Ночь прошла в кошмарах. Но к десяти утра я была одета, как Клер, причесана, как Клер: волосы стянуты в пучок. Мэвис-бэби облачилась в свитерок, на два размера меньший, чем она обычно носит. Я вспомнила слова одного неглупого мужчины, специалиста по рекламе: «Упаковка и демонстрация, Мэвис, очень важны, без них товар не продашь. Но никогда не следует строить рекламу одного товара на недостатках другого. Высокое качество в этом не нуждается, оно говорит само за себя». Конечно, в зеркале я видела, что поддельная Клер выглядит куда лучше настоящей. Однако я должна была спрятать свое превосходство, чтобы никто не догадался по моим глазам, в каком розыгрыше он участвует. Тот специалист по рекламе был тысячу раз прав, хотя его самого интересовало во мне только то качество, которое было спрятано под юбкой.

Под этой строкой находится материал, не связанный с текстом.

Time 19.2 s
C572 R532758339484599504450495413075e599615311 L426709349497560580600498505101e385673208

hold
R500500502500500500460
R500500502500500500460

Убхарт появился ровно в 9.30. Я открыла дверь, и он вцепился в меня изучающим взглядом.

«Муж» рассматривал меня довольно долго.

— Я готова, — потупила я наивные глазки.

— А я нет. Я не могу привыкнуть к новому облику своей жены. Мне надо... придти в себя. У вас потрясающий вид!

— Стараюсь...

— Вы сложили свои вещи?

— Да. Вот чемоданы.

Убхарт озадаченно пересчитал их:

— Три небольших плоских, один очень большой и две картонки для шляп... Вы что, сюда уже больше не вернетесь?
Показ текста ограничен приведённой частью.